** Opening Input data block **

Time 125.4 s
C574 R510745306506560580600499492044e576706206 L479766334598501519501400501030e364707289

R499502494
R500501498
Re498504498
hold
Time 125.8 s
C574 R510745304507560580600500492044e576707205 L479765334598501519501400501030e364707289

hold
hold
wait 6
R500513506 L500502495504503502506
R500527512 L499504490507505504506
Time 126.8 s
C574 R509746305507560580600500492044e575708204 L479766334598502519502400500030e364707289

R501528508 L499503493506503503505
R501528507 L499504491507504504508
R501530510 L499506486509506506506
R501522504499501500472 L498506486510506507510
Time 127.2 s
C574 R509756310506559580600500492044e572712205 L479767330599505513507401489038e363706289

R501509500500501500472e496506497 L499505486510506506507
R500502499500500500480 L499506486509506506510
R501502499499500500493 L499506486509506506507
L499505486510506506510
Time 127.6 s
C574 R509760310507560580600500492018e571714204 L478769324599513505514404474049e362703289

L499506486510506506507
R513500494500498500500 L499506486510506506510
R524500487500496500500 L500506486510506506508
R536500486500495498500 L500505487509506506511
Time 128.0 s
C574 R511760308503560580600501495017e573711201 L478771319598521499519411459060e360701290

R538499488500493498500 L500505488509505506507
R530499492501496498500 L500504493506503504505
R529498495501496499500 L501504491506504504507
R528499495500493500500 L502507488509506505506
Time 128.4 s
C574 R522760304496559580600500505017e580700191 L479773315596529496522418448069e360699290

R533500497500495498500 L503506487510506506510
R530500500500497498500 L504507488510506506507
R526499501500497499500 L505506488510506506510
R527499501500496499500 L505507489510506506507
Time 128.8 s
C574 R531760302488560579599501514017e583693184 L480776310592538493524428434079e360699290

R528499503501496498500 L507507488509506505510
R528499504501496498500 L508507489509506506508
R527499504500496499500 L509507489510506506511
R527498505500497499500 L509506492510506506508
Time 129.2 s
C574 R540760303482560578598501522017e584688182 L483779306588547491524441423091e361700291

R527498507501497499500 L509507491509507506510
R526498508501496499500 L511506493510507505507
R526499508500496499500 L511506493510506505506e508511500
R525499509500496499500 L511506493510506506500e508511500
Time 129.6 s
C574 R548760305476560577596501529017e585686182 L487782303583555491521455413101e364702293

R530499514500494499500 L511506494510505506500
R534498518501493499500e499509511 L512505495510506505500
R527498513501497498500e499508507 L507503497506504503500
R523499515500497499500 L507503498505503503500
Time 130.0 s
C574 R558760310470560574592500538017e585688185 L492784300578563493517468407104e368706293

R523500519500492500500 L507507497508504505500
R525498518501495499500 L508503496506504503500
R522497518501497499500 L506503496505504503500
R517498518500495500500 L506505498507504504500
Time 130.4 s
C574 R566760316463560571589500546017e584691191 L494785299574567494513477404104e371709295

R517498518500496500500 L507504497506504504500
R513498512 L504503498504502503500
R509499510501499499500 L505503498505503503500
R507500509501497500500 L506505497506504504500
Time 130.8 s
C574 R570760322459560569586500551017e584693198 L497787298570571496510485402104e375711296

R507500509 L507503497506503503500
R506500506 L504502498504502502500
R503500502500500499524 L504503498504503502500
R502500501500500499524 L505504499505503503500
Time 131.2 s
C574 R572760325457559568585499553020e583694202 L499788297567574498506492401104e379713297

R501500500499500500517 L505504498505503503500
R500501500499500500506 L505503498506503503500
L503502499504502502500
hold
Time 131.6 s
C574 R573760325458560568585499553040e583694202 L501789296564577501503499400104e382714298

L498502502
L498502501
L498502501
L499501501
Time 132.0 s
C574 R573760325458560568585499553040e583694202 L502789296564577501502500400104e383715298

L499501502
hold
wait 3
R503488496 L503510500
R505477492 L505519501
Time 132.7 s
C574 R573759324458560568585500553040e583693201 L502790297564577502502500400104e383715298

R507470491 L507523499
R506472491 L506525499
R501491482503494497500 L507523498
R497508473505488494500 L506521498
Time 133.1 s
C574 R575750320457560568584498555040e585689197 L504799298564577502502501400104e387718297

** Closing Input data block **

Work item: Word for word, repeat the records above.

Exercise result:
Time 125.4 s
C574 R510745306506560580600499492044e576706206 L479766334598501519501400501030e364707289

R499502494
R500501498
Re498504498
hold
Time 125.8 s
C574 R510745304507560580600500492044e576707205 L479765334598501519501400501030e364707289

hold
hold
wait 6
R500513506 L500502495504503502506
R500527512 L499504490507505504506
Time 126.8 s
C574 R509746305507560580600500492044e575708204 L479766334598502519502400500030e364707289

R501528508 L499503493506503503505
R501528507 L499504491507504504508
R501530510 L499506486509506506506
R501522504499501500472 L498506486510506507510
Time 127.2 s
C574 R509756310506559580600500492044e572712205 L479767330599505513507401489038e363706289

R501509500500501500472e496506497 L499505486510506506507
R500502499500500500480 L499506486509506506510
R501502499499500500493 L499506486509506506507
L499505486510506506510
Time 127.6 s
C574 R509760310507560580600500492018e571714204 L478769324599513505514404474049e362703289

L499506486510506506507
R513500494500498500500 L499506486510506506510
R524500487500496500500 L500506486510506506508
R536500486500495498500 L500505487509506506511
Time 128.0 s
C574 R511760308503560580600501495017e573711201 L478771319598521499519411459060e360701290

R538499488500493498500 L500505488509505506507
R530499492501496498500 L500504493506503504505
R529498495501496499500 L501504491506504504507
R528499495500493500500 L502507488509506505506
Time 128.4 s
C574 R522760304496559580600500505017e580700191 L479773315596529496522418448069e360699290

R533500497500495498500 L503506487510506506510
R530500500500497498500 L504507488510506506507
R526499501500497499500 L505506488510506506510
R527499501500496499500 L505507489510506506507
Time 128.8 s
C574 R531760302488560579599501514017e583693184 L480776310592538493524428434079e360699290

R528499503501496498500 L507507488509506505510
R528499504501496498500 L508507489509506506508
R527499504500496499500 L509507489510506506511
R527498505500497499500 L509506492510506506508
Time 129.2 s
C574 R540760303482560578598501522017e584688182 L483779306588547491524441423091e361700291

R527498507501497499500 L509507491509507506510
R526498508501496499500 L511506493510507505507
R526499508500496499500 L511506493510506505506e508511500
R525499509500496499500 L511506493510506506500e508511500
Time 129.6 s
C574 R548760305476560577596501529017e585686182 L487782303583555491521455413101e364702293

R530499514500494499500 L511506494510505506500
R534498518501493499500e499509511 L512505495510506505500
R527498513501497498500e499508507 L507503497506504503500
R523499515500497499500 L507503498505503503500
Time 130.0 s
C574 R558760310470560574592500538017e585688185 L492784300578563493517468407104e368706293

R523500519500492500500 L507507497508504505500
R525498518501495499500 L508503496506504503500
R522497518501497499500 L506503496505504503500
R517498518500495500500 L506505498507504504500
Time 130.4 s
C574 R566760316463560571589500546017e584691191 L494785299574567494513477404104e371709295

R517498518500496500500 L507504497506504504500
R513498512 L504503498504502503500
R509499510501499499500 L505503498505503503500
R507500509501497500500 L506505497506504504500
Time 130.8 s
C574 R570760322459560569586500551017e584693198 L497787298570571496510485402104e375711296

R507500509 L507503497506503503500
R506500506 L504502498504502502500
R503500502500500499524 L504503498504503502500
R502500501500500499524 L505504499505503503500
Time 131.2 s
C574 R572760325457559568585499553020e583694202 L499788297567574498506492401104e379713297

R501500500499500500517 L505504498505503503500
R500501500499500500506 L505503498506503503500
L503502499504502502500
hold
Time 131.6 s
C574 R573760325458560568585499553040e583694202 L501789296564577501503499400104e382714298

L498502502
L498502501
L498502501
L499501501
Time 132.0 s
C574 R573760325458560568585499553040e583694202 L502789296564577501502500400104e383715298

L499501502
hold
wait 3
R503488496 L503510500
R505477492 L505519501
Time 132.7 s
C574 R573759324458560568585500553040e583693201 L502790297564577502502500400104e383715298

R507470491 L507523499
R506472491 L506525499
R501491482503494497500 L507523498
R497508473505488494500 L506521498
Time 133.1 s
C574 R575750320457560568584498555040e585689197 L504799298564577502502501400104e387718297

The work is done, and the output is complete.